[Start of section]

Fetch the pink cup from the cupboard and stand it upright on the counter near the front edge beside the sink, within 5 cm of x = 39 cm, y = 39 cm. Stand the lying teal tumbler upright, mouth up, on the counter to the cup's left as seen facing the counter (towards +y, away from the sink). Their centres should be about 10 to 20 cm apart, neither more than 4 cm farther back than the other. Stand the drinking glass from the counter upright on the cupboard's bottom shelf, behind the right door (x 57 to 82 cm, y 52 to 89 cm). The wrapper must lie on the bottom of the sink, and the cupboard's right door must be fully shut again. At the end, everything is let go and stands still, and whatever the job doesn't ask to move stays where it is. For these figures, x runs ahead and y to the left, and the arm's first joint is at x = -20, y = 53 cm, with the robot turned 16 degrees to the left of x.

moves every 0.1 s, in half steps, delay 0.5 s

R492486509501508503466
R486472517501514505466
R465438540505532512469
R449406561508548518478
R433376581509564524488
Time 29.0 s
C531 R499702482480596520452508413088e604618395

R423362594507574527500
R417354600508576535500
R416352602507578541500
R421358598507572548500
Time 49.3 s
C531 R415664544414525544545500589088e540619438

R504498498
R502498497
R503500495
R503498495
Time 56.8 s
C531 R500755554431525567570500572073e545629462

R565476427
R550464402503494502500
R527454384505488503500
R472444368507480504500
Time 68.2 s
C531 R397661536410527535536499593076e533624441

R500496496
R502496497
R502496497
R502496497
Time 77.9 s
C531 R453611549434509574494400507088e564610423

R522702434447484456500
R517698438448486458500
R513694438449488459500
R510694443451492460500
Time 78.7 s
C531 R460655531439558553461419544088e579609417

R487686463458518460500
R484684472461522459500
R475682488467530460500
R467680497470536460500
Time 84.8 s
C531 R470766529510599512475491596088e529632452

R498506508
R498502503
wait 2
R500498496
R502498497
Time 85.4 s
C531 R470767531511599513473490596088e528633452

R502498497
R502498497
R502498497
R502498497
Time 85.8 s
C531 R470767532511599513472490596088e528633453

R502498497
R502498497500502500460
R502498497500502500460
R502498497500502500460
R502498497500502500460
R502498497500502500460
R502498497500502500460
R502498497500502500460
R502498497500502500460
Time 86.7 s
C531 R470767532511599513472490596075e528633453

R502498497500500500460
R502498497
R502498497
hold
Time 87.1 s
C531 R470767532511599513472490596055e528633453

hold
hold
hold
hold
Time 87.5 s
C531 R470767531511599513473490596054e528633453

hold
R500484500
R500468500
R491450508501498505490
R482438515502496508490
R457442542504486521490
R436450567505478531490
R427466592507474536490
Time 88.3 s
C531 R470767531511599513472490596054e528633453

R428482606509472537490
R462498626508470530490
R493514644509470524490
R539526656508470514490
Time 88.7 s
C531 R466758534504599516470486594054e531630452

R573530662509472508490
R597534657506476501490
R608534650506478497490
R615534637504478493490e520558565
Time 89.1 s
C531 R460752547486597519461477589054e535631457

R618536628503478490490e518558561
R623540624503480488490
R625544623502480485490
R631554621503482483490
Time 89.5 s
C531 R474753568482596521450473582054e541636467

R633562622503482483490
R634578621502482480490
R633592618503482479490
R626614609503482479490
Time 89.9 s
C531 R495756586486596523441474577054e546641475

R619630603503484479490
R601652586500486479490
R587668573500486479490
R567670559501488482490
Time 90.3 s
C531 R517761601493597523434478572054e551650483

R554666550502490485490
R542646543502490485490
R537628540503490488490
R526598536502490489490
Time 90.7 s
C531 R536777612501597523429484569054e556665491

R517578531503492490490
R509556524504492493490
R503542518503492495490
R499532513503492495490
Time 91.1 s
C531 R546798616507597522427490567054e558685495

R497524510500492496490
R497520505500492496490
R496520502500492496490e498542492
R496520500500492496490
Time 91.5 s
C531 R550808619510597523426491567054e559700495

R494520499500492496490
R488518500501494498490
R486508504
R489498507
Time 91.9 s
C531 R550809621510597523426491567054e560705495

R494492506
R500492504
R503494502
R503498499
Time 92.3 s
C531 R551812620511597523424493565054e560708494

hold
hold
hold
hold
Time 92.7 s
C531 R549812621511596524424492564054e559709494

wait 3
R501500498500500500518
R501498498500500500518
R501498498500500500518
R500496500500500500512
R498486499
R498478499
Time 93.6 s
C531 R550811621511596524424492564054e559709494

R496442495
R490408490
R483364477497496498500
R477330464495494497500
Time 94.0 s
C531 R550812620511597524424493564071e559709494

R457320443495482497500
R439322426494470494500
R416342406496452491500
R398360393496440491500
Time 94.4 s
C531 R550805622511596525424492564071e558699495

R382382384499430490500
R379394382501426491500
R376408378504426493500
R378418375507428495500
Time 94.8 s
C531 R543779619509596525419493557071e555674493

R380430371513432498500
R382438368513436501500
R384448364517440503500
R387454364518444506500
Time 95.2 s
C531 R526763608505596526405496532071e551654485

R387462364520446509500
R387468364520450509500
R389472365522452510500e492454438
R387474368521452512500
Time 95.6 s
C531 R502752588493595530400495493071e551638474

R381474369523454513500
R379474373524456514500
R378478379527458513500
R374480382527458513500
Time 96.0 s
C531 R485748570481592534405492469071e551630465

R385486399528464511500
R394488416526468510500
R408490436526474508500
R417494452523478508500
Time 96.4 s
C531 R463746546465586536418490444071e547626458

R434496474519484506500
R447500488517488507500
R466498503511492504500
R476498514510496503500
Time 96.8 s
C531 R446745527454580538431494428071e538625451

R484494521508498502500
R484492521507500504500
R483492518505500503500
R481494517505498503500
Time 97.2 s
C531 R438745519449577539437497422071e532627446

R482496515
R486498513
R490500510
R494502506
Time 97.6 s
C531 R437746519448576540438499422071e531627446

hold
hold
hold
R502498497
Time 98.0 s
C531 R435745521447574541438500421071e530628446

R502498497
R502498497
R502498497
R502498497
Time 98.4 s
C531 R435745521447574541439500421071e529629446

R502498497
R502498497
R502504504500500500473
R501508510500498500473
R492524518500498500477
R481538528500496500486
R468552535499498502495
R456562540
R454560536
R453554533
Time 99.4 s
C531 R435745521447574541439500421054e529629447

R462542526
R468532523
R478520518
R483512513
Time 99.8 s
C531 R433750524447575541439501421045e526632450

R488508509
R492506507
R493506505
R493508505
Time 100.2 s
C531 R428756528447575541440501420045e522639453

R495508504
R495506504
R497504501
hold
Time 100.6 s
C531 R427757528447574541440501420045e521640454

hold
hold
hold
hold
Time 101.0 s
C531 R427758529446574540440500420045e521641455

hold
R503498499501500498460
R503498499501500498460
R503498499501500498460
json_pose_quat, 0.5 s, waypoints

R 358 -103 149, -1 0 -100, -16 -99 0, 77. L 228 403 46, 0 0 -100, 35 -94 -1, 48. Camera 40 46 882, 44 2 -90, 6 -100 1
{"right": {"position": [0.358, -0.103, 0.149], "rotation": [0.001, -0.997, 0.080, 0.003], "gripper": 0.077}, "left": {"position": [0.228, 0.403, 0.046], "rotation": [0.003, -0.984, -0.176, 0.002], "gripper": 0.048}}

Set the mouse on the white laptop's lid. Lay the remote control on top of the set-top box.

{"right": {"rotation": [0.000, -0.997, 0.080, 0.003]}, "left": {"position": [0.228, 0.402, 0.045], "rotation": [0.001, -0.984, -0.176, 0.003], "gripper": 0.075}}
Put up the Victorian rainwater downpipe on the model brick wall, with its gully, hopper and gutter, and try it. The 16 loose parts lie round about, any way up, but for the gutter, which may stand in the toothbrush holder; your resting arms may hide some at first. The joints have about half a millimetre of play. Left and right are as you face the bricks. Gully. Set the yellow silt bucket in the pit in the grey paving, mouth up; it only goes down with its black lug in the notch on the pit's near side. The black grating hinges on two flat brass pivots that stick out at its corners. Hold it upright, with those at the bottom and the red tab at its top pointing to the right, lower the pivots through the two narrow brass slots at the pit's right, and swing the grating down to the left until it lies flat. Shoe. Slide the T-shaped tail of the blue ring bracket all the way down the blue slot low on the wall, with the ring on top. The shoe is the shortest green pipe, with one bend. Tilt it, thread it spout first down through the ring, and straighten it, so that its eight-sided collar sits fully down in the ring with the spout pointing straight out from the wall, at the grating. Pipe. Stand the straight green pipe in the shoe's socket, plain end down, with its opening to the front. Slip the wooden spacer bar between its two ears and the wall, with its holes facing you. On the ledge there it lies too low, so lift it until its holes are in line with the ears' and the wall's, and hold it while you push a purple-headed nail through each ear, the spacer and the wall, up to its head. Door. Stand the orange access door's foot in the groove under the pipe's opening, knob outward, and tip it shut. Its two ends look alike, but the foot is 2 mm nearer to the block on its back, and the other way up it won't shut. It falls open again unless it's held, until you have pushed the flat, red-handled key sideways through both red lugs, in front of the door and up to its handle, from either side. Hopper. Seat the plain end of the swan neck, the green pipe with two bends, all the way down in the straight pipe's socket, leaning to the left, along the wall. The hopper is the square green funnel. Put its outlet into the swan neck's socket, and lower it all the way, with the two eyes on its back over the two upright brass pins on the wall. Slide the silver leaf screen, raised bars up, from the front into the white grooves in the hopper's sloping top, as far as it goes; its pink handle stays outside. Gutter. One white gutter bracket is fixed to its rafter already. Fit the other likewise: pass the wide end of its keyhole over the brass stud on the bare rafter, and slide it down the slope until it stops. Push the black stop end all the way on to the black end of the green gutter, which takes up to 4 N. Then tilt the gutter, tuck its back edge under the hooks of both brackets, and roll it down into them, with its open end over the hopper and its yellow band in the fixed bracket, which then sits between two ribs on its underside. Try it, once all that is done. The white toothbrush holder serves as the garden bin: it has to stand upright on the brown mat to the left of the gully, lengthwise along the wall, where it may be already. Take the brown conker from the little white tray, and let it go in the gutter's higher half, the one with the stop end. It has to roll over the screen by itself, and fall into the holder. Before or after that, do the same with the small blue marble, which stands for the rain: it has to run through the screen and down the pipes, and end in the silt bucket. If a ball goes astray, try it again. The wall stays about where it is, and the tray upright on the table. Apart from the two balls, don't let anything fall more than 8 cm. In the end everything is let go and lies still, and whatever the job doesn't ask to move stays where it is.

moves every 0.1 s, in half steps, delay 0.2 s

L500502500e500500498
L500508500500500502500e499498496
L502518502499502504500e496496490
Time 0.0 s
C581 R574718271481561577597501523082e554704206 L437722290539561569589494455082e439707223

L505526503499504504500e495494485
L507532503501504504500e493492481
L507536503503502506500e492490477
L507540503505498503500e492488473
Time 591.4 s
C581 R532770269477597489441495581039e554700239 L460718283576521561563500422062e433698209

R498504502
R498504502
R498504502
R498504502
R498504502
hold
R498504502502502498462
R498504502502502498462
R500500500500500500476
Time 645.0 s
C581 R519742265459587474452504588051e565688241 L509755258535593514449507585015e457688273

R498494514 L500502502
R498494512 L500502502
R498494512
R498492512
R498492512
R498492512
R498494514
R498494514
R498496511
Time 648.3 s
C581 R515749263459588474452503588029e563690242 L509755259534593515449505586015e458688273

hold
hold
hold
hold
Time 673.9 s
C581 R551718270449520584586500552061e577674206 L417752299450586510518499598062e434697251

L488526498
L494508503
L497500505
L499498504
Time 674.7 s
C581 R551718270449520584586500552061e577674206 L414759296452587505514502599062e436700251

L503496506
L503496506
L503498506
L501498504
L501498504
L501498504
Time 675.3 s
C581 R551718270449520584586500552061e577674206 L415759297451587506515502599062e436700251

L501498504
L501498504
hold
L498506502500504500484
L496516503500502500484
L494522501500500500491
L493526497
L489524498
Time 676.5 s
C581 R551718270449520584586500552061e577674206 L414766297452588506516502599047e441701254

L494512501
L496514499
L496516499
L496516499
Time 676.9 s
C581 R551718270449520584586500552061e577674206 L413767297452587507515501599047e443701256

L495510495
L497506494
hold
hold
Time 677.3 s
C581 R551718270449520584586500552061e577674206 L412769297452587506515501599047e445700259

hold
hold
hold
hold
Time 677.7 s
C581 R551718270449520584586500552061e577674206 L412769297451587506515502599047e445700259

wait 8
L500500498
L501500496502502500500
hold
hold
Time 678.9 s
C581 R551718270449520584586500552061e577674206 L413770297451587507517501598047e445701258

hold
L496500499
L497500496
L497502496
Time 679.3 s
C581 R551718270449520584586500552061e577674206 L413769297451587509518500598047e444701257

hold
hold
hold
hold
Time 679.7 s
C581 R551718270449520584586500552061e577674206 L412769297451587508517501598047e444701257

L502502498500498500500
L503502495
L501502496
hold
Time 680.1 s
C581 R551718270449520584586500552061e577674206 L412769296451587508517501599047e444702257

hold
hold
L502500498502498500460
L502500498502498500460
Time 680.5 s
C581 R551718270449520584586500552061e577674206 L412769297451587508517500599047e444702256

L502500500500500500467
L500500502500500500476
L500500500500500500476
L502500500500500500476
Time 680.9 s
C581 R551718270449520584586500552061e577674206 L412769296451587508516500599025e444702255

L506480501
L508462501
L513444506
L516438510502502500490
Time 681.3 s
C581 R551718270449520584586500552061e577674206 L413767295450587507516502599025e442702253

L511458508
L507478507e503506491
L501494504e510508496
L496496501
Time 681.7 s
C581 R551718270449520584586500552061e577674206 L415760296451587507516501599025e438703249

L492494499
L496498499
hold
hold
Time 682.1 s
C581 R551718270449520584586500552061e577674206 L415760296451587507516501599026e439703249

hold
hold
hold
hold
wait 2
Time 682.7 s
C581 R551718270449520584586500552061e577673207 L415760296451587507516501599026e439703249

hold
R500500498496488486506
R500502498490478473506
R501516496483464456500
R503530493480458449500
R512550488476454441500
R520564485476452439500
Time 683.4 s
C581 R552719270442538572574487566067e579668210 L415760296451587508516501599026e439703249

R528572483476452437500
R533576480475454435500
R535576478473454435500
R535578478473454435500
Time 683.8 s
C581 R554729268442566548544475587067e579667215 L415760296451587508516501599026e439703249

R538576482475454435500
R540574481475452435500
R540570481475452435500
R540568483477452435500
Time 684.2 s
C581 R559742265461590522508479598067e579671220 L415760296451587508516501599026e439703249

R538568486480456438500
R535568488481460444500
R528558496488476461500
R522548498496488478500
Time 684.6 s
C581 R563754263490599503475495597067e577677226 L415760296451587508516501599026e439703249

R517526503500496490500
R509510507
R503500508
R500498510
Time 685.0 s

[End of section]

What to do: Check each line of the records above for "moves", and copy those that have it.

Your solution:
moves every 0.1 s, in half steps, delay 0.5 s
moves every 0.1 s, in half steps, delay 0.2 s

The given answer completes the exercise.